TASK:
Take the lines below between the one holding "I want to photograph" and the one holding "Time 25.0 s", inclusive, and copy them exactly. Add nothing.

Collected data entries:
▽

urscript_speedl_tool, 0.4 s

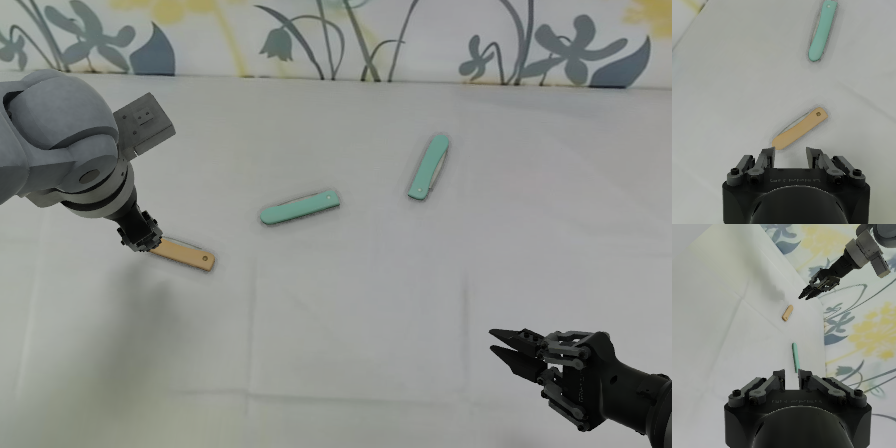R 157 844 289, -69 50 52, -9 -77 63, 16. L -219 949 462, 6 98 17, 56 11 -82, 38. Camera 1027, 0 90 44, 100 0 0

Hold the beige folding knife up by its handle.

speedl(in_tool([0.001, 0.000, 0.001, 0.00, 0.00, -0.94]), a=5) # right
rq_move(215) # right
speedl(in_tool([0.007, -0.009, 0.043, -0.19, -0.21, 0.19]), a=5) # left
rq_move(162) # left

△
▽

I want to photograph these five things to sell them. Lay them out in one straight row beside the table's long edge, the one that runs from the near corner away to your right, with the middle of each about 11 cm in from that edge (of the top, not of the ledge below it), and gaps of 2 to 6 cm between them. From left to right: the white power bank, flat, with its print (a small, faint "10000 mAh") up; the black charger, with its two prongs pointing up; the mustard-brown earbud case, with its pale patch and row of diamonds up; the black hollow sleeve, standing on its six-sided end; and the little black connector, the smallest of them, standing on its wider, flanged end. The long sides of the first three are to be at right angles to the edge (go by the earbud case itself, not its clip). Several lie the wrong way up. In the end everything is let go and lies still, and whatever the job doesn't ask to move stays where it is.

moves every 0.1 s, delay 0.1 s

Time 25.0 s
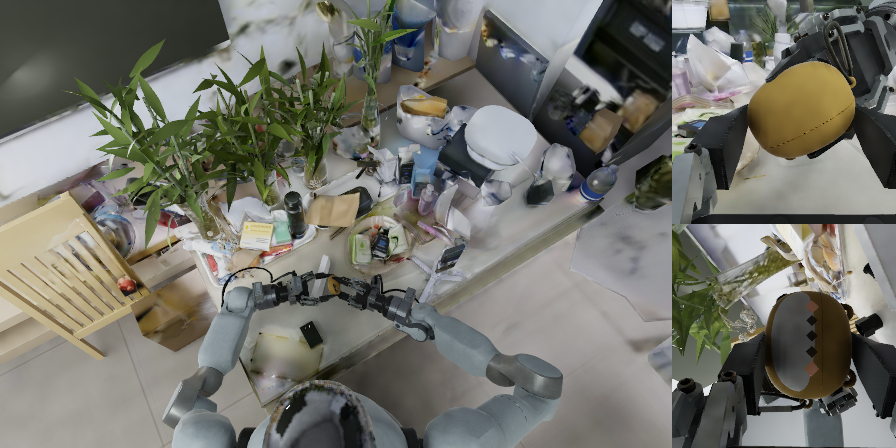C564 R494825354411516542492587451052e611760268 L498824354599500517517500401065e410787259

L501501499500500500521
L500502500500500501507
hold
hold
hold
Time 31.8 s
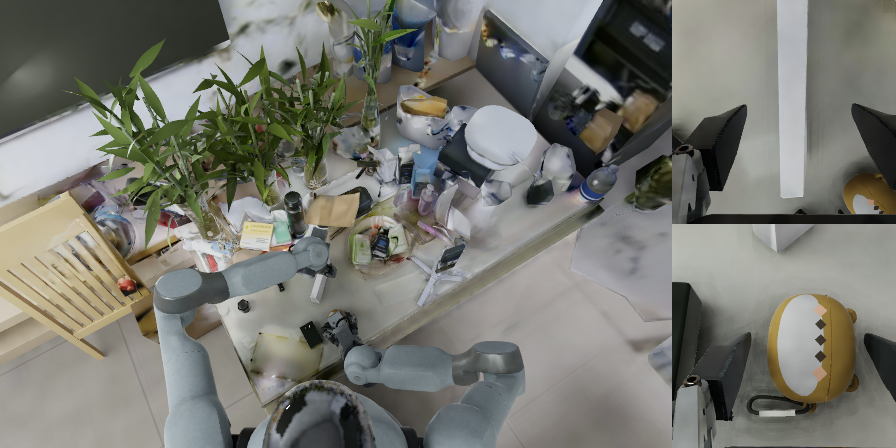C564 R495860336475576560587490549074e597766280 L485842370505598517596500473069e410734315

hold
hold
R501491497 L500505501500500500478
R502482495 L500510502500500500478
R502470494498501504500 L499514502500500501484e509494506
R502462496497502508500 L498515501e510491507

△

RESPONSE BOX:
I want to photograph these five things to sell them. Lay them out in one straight row beside the table's long edge, the one that runs from the near corner away to your right, with the middle of each about 11 cm in from that edge (of the top, not of the ledge below it), and gaps of 2 to 6 cm between them. From left to right: the white power bank, flat, with its print (a small, faint "10000 mAh") up; the black charger, with its two prongs pointing up; the mustard-brown earbud case, with its pale patch and row of diamonds up; the black hollow sleeve, standing on its six-sided end; and the little black connector, the smallest of them, standing on its wider, flanged end. The long sides of the first three are to be at right angles to the edge (go by the earbud case itself, not its clip). Several lie the wrong way up. In the end everything is let go and lies still, and whatever the job doesn't ask to move stays where it is.

moves every 0.1 s, delay 0.1 s

Time 25.0 s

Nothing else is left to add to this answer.